‘Insulting corona coordinators? That’s not done at university’
“Are you serious? So there are students and employees who shout at the people who wear a yellow vest and keep an eye on the corona rules?” A group of students in the Educatorium, hiding from the rain after their exam, is surprised. “You’re an exceptional jerk if you do things like that,” one of them thinks.
And yet, that’s exactly the kind of behaviour that the UU board addressed in a mail it sent to all students and employees mid-September. At that time, the university had already been using so-called corona coordinators (‘cocos’) during classes and exams for a while.

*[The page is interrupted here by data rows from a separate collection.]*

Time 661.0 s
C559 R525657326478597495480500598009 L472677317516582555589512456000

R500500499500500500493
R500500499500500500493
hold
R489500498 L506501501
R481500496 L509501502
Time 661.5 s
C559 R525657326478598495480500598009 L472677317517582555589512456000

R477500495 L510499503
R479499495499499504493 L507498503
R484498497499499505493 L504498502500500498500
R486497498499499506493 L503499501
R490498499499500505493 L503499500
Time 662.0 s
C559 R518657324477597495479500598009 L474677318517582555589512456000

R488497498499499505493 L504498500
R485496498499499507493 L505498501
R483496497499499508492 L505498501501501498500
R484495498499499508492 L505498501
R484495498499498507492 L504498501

The cocos are students or employees who remind visitors of UU buildings to keep their distance, follow the marked routes, stick to the maximum number of people in a room, etcetera.

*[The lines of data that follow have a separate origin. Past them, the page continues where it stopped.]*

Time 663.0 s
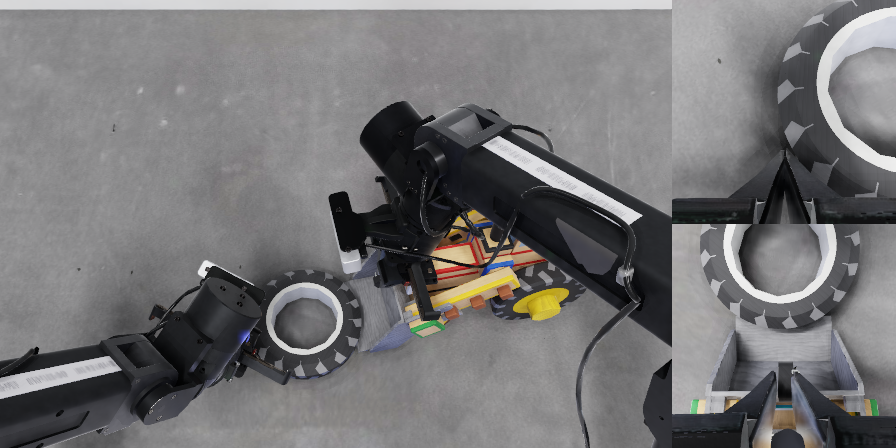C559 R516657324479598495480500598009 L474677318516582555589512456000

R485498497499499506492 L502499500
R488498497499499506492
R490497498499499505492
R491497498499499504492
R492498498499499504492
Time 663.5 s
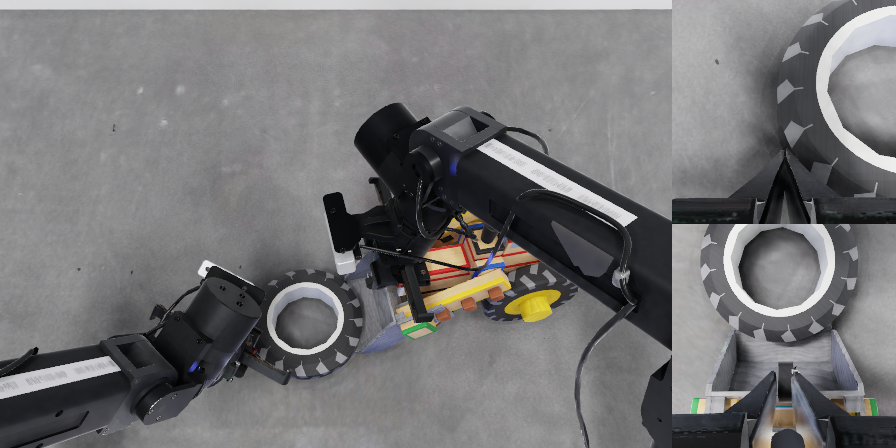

These cocos receive quite a lot of nasty commentary, according to the UU board’s mail: “Unfortunately, we’re hearing that these coordinators are sometimes treated unfairly and nastily when they kindly ask someone to follow the rules. That is unacceptable. It’s in the core values of our university to treat everyone with respect.”
Keeping your distance
Reason enough for DUB to take a look in the Educatorium, where large groups of students take their exams nearly every day.
This Thursday afternoon, exams are scheduled in the Beta and Gamma rooms for the programme Natural Science & Innovation Management. Fifteen minutes before the start, supervisor Jordi is downstairs at the revolving doors. In a loud voice, he talks to groups of students who are grouping together near the entrance. “Keep your distance, please, people, and walk on upstairs.” The students meekly follow his orders.
The security services at the UU employ one additional employee per day to make the comings and goings of groups of students at exams in De Uithof go smoothly. That supervisor is assisted by students who are employed as corona coordinators; around one for every one hundred people who come to the Educatorium for classes or exams.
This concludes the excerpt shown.